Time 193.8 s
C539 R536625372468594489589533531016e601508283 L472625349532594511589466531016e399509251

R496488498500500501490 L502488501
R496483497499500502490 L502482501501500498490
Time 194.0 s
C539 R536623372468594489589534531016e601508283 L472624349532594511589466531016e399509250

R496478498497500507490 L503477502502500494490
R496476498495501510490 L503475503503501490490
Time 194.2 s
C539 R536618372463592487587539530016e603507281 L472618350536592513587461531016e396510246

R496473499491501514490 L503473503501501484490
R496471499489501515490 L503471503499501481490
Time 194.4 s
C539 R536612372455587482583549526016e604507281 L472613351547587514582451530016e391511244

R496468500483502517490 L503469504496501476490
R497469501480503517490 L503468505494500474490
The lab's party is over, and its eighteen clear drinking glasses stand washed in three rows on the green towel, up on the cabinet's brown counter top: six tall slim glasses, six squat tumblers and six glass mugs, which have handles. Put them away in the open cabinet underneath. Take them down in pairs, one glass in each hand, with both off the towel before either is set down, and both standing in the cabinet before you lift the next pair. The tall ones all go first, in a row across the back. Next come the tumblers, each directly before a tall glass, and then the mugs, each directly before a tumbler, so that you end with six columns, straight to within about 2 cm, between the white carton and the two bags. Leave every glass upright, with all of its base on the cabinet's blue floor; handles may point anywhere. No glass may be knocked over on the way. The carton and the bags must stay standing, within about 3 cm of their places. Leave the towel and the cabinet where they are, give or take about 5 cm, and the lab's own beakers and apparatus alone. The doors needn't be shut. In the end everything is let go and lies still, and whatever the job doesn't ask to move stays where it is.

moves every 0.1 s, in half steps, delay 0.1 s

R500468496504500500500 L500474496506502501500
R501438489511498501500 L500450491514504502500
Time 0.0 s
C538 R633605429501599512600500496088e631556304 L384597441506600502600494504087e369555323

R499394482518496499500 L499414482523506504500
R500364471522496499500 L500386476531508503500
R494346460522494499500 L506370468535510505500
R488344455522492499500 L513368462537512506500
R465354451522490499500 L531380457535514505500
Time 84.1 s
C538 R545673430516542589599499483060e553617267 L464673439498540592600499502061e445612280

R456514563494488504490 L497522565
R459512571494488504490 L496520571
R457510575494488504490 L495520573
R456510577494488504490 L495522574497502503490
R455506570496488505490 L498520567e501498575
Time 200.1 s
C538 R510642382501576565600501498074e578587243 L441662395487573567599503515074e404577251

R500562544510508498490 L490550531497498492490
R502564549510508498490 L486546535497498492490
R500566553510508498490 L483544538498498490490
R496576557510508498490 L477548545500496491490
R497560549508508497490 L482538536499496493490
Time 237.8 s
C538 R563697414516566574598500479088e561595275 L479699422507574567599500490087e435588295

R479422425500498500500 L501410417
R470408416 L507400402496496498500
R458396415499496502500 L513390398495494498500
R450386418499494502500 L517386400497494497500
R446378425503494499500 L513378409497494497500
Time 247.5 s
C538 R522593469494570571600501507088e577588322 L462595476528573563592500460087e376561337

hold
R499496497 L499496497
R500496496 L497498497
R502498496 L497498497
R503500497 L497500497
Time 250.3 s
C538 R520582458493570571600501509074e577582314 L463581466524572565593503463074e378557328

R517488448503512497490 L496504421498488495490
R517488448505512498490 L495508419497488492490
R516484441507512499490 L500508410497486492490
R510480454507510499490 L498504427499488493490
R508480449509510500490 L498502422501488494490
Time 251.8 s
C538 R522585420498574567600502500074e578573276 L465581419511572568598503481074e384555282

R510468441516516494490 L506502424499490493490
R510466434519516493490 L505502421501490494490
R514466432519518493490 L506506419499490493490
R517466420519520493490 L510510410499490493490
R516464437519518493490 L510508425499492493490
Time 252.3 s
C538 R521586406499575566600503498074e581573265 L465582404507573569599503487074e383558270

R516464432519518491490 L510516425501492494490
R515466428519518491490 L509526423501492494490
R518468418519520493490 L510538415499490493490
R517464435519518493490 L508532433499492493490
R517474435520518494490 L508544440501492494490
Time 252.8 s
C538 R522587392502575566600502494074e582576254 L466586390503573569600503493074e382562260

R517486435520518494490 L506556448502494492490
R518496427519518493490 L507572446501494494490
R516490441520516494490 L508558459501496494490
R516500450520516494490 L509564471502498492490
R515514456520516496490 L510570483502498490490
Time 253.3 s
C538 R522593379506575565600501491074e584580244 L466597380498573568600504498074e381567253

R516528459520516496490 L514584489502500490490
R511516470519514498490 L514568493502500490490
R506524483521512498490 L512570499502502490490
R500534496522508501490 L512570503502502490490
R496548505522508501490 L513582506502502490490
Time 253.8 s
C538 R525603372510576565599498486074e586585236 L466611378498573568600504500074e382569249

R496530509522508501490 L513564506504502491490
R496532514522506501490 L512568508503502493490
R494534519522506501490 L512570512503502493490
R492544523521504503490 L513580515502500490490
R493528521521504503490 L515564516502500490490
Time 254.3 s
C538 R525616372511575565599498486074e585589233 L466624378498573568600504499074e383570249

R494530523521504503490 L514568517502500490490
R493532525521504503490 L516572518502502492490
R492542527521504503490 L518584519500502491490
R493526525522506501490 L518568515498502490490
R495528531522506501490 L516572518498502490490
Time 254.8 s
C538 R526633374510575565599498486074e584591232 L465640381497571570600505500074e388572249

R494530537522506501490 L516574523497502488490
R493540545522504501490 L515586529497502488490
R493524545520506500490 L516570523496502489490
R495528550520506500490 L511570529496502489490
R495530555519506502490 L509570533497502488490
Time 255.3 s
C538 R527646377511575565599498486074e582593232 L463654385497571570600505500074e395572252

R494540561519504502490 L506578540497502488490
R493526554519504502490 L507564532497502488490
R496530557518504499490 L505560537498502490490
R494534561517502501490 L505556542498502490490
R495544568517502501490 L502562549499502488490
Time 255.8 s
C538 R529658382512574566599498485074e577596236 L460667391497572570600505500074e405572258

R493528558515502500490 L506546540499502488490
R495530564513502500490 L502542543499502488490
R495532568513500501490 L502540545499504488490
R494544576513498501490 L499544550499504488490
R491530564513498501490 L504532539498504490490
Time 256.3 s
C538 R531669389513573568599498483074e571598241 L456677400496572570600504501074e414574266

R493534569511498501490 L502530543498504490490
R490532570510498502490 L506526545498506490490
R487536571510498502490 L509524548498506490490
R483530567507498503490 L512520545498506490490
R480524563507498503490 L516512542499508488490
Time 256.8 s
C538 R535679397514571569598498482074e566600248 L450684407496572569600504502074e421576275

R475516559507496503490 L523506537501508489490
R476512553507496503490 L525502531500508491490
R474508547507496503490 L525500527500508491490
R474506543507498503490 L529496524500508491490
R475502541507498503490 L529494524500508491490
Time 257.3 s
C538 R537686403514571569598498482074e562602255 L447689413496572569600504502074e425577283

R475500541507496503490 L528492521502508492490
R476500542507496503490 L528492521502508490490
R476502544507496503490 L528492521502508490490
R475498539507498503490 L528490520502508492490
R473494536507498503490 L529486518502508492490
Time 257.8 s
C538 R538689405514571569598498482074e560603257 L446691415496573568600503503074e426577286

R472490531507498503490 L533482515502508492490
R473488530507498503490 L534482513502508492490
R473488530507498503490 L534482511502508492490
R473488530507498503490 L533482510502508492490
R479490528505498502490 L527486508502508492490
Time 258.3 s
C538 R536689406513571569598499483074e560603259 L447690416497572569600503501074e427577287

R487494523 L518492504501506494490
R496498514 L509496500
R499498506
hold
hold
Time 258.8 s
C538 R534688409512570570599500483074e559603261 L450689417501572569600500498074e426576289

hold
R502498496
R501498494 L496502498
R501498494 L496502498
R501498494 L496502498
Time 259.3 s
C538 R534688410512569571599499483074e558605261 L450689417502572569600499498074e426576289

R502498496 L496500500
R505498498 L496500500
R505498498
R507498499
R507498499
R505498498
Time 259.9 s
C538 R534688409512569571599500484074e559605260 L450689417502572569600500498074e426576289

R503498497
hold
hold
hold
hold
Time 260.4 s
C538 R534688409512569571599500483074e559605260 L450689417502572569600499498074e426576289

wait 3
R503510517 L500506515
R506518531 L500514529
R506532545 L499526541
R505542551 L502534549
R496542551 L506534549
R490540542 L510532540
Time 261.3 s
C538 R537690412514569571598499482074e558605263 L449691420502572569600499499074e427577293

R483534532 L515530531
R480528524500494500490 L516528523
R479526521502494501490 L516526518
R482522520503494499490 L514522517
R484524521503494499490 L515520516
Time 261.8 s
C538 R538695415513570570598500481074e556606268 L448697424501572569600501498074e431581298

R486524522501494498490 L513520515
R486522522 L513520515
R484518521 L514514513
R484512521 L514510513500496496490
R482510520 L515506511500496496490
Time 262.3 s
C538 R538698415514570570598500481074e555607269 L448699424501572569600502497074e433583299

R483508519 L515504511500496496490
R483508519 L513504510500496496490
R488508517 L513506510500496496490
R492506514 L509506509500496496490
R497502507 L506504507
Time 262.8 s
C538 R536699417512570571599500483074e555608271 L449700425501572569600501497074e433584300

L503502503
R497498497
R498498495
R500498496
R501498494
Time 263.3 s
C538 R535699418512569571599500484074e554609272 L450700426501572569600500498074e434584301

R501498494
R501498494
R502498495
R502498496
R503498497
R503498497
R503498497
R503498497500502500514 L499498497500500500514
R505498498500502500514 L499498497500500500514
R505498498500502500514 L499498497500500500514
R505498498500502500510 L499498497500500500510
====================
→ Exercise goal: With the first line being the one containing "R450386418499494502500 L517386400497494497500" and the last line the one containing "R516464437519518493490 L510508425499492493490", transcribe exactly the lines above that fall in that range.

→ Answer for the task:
R450386418499494502500 L517386400497494497500
R446378425503494499500 L513378409497494497500
Time 247.5 s
C538 R522593469494570571600501507088e577588322 L462595476528573563592500460087e376561337

hold
R499496497 L499496497
R500496496 L497498497
R502498496 L497498497
R503500497 L497500497
Time 250.3 s
C538 R520582458493570571600501509074e577582314 L463581466524572565593503463074e378557328

R517488448503512497490 L496504421498488495490
R517488448505512498490 L495508419497488492490
R516484441507512499490 L500508410497486492490
R510480454507510499490 L498504427499488493490
R508480449509510500490 L498502422501488494490
Time 251.8 s
C538 R522585420498574567600502500074e578573276 L465581419511572568598503481074e384555282

R510468441516516494490 L506502424499490493490
R510466434519516493490 L505502421501490494490
R514466432519518493490 L506506419499490493490
R517466420519520493490 L510510410499490493490
R516464437519518493490 L510508425499492493490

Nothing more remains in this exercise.